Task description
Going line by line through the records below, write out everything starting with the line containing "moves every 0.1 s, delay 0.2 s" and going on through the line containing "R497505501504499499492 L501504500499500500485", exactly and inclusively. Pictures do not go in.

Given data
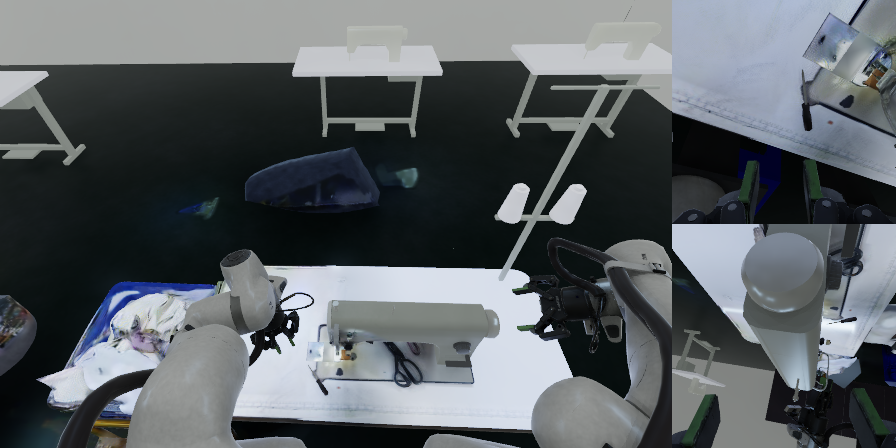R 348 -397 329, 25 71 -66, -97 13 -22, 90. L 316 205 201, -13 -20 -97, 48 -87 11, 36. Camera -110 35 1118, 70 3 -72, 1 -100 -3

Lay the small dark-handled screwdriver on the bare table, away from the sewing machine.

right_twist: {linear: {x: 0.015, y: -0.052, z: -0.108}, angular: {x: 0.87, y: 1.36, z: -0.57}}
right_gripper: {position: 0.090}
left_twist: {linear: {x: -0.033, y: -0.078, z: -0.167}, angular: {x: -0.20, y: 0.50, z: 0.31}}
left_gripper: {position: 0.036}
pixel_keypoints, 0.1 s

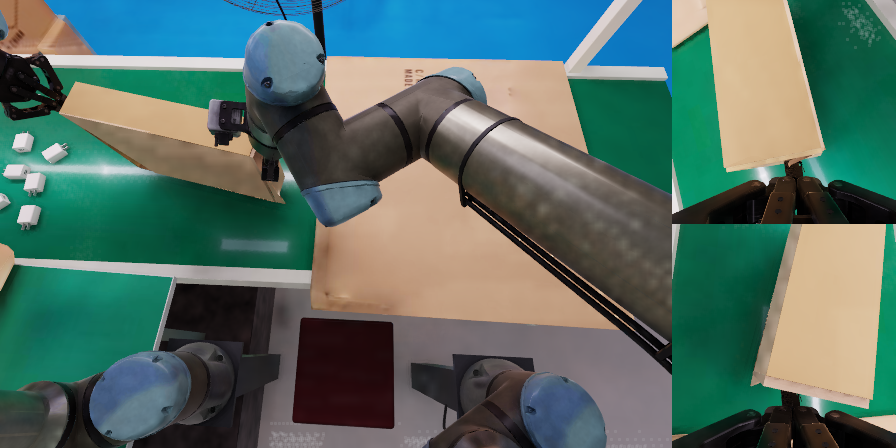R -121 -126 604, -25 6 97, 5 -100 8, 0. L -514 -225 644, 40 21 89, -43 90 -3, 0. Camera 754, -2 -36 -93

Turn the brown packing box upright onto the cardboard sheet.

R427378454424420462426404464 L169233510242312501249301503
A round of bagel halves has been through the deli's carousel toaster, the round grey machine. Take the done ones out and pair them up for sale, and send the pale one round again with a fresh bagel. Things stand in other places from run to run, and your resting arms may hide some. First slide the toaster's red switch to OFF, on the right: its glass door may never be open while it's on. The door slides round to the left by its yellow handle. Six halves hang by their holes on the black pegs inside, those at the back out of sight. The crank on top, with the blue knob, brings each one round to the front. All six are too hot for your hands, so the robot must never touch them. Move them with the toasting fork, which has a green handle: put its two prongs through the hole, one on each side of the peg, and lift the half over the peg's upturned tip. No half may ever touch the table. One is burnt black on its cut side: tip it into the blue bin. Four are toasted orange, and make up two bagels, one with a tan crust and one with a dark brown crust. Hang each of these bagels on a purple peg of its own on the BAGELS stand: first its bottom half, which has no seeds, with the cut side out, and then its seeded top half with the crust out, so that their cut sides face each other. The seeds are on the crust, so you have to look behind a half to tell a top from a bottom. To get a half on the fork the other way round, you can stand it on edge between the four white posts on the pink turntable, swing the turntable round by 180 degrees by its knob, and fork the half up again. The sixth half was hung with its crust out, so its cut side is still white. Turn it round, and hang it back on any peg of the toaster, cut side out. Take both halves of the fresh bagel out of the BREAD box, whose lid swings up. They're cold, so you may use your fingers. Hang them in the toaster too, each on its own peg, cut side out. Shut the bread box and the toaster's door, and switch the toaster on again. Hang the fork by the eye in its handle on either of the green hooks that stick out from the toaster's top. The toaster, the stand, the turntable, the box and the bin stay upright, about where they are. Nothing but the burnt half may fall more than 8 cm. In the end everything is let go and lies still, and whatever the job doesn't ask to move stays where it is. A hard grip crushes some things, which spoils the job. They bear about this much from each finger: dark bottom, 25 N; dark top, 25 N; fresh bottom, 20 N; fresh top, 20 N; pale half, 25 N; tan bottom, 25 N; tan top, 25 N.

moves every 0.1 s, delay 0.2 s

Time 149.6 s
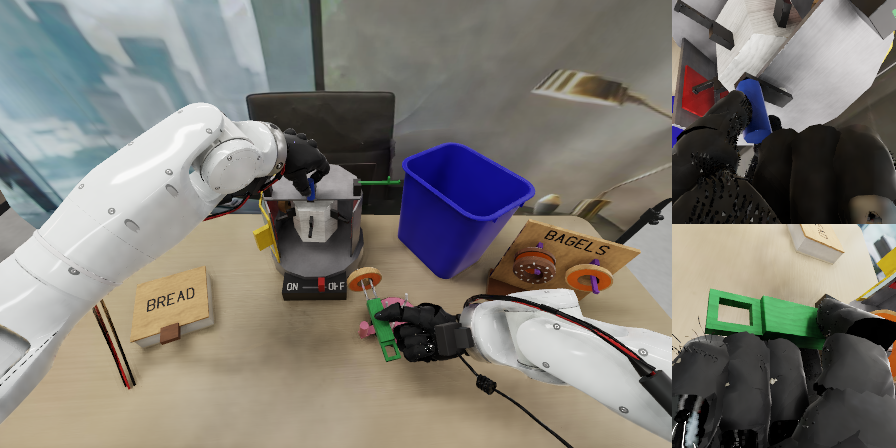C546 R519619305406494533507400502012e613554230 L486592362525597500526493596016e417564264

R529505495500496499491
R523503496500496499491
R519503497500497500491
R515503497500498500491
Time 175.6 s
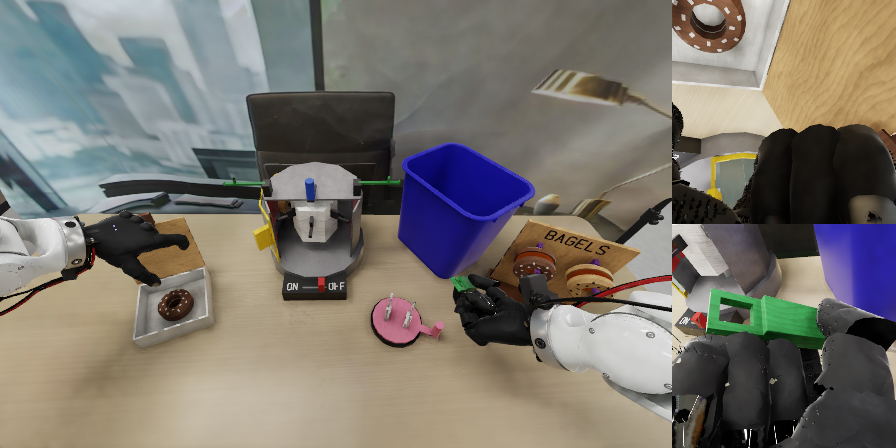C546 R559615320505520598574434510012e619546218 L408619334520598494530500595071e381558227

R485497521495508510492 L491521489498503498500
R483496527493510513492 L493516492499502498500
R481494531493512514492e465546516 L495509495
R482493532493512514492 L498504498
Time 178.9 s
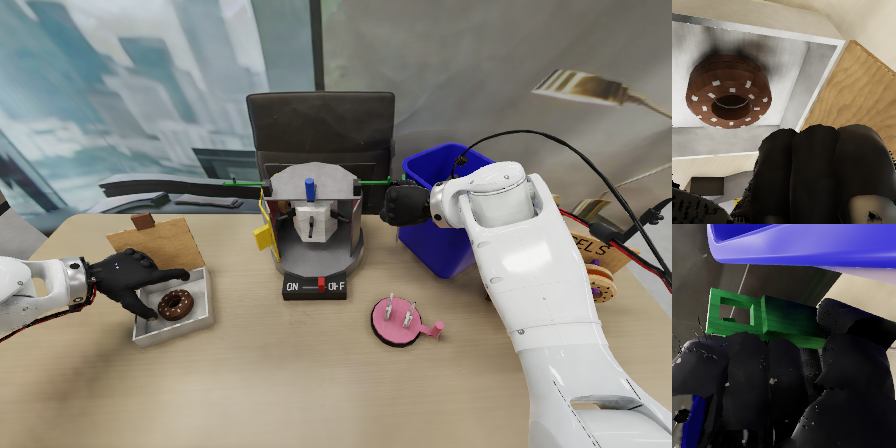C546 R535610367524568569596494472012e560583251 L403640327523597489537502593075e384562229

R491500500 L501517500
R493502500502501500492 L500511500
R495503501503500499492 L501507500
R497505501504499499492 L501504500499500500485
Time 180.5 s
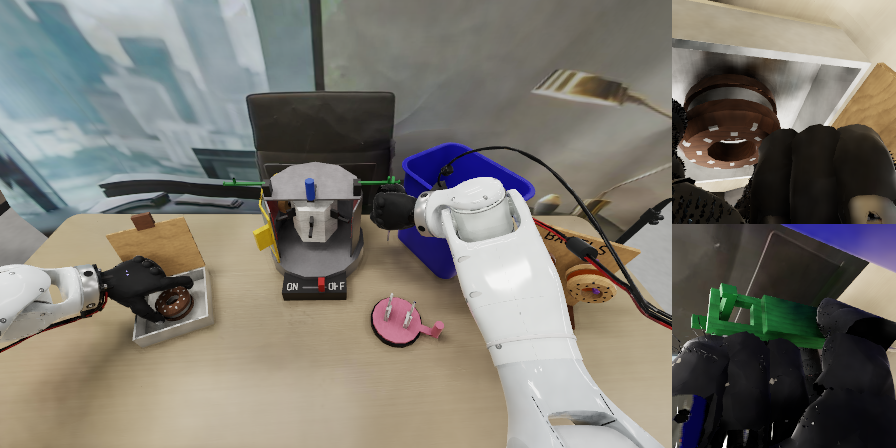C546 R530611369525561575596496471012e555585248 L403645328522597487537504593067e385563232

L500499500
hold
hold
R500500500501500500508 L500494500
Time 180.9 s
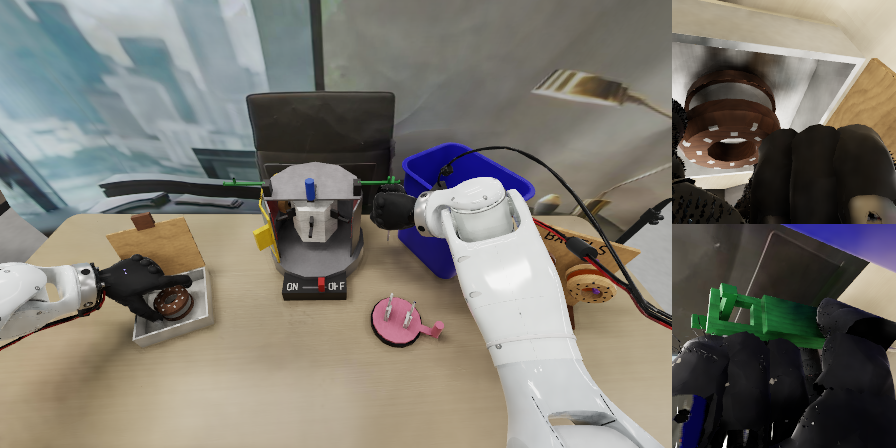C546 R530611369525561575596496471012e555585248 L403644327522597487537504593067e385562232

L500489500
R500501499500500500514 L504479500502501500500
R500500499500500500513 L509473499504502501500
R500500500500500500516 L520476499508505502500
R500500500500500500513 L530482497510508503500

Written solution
moves every 0.1 s, delay 0.2 s

Time 149.6 s
C546 R519619305406494533507400502012e613554230 L486592362525597500526493596016e417564264

R529505495500496499491
R523503496500496499491
R519503497500497500491
R515503497500498500491
Time 175.6 s
C546 R559615320505520598574434510012e619546218 L408619334520598494530500595071e381558227

R485497521495508510492 L491521489498503498500
R483496527493510513492 L493516492499502498500
R481494531493512514492e465546516 L495509495
R482493532493512514492 L498504498
Time 178.9 s
C546 R535610367524568569596494472012e560583251 L403640327523597489537502593075e384562229

R491500500 L501517500
R493502500502501500492 L500511500
R495503501503500499492 L501507500
R497505501504499499492 L501504500499500500485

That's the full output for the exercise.